2.3.2.4 Drifting

Population drift, usage drift, and system drift make it hard to use big data source to study long-term trends.

One of the great advantages of many big data sources are that they collect data over time. Social scientists call this kind of over-time data, longitudinal data. And, naturally, longitudinal data are very important for studying change. In order to reliably measure change, however, the measurement system itself must be stable. In the words of sociologist Otis Dudley Duncan, “if you want to measure change, don’t change the measure” (Fischer 2011).

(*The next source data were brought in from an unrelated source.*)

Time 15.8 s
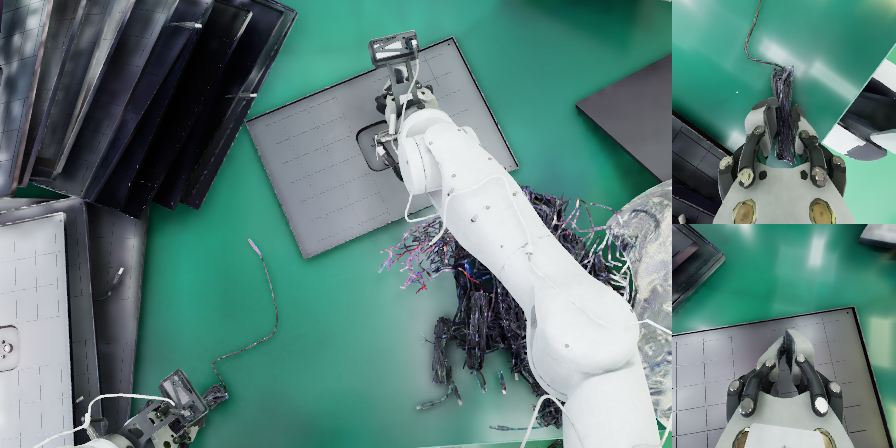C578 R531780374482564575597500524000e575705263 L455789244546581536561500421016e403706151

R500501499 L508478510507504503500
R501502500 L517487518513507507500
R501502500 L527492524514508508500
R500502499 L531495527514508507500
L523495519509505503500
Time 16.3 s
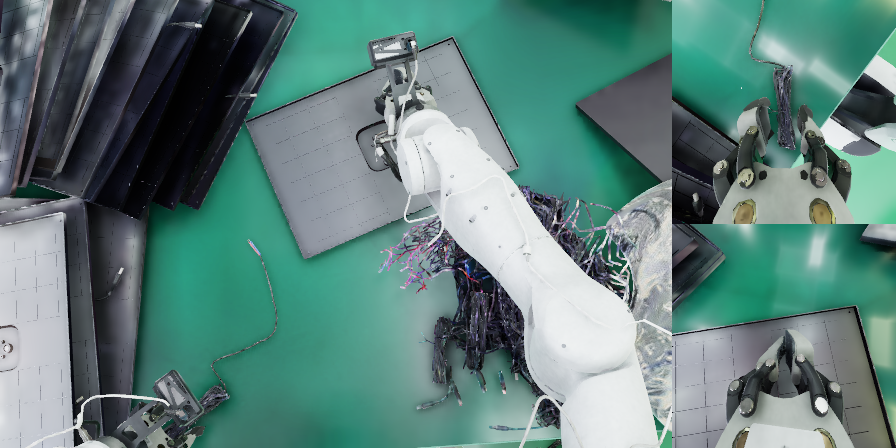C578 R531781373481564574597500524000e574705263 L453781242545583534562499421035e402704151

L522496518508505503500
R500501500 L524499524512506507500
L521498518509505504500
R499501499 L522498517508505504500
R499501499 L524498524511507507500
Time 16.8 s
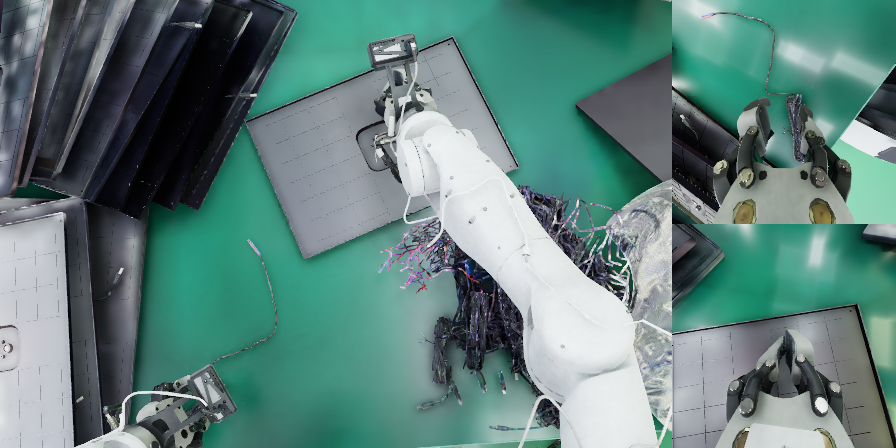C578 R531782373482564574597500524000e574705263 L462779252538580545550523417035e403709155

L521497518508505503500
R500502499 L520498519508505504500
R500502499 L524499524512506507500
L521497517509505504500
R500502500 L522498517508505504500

Unfortunately, many big data systems—especially business system that create and capture digital traces—are changing all the time, a process that I’ll call drift. In particular, these systems change in three main ways: population drift (change in who is using them), behavioral drift (change in how people are using them), and system drift (change in the system itself). The three sources of drift mean that any pattern in digital trace data could be caused by an important change in the world, or it could be caused by some form of drift.

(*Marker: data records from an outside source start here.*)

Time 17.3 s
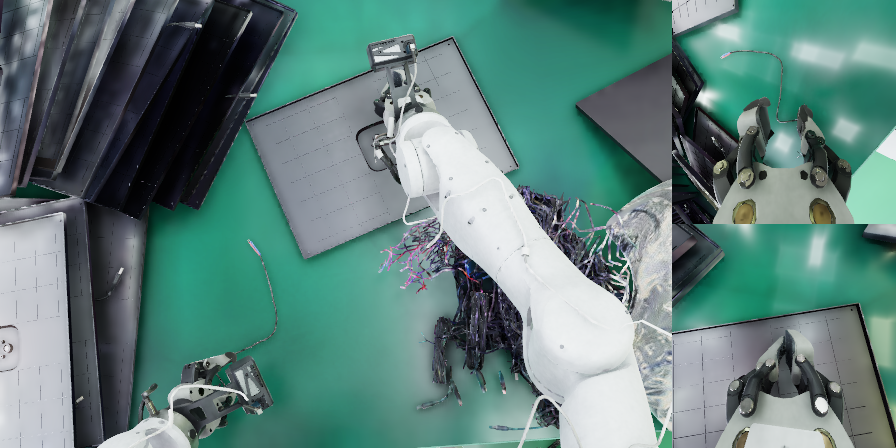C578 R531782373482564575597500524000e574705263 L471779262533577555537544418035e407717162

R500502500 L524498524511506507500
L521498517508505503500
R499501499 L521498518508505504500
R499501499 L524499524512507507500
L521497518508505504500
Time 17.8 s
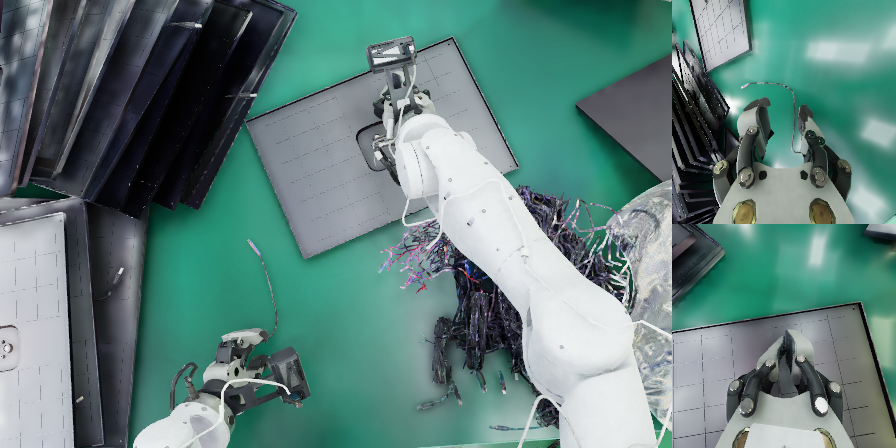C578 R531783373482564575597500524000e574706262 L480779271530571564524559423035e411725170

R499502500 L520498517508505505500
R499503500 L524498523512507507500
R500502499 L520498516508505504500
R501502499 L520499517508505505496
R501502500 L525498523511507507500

The first source of drift—population drift—is who is using the system, and this changes on long-time scales and short-time scales. For example, from 2008 to present the average age of people on social media has increased. In addition to these long-term trends, the people using a system at any moment varies. For example, during the US Presidential election of 2012 the proportion of tweets about politics that were written by women fluctuated from day to day (Diaz et al. 2016). Thus, what might appear to be a change in the mood of the Twitter-verse might actually just be changes in who is talking at any moment.

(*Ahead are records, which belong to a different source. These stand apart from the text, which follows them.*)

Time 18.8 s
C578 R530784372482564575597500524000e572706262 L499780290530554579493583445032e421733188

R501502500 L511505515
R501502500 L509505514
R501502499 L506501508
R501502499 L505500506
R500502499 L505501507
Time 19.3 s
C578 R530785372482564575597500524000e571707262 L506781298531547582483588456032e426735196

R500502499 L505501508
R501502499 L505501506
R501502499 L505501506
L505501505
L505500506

In addition to changes in who is using a system, there are also changes in how the system is used. For example, during the Occupy Gezi Park protests in Istanbul, Turkey in 2013 protesters changed their use of hashtags as the protest evolved. Here’s how Zeynep Tufekci (2014) described the drift, which she was able to detect because she was observing behavior on Twitter and on the ground:

“What had happened was that as soon as the protest became the dominant story, large numbers of people . . . stopped using the hashtags except to draw attention to a new phenomenon . . .. While the protests continued, and even intensified, the hashtags died down. Interviews revealed two reasons for this. First, once everyone knew the topic, the hashtag was at once superfluous and wasteful on the character-limited Twitter platform. Second, hashtags were seen only as useful for attracting attention to a particular topic, not for talking about it.”

Thus, researchers who were studying the protests by analyzing tweets with protest-related hashtags would have a distorted sense of what was happening because of this behavioral drift. For example, they might believe that the discussion of the protest decreased long before it actually decreased.

The third kind of drift is system drift. In this case, it is not the people changing or their behavior changing, but the system itself changing. For example, over time Facebook has increased the limit on the length of status updates. Thus, any longitudinal study of status updates will be vulnerable to artifacts caused by this change. System drift is closely related to problem called algorithmic confounding to which we now turn.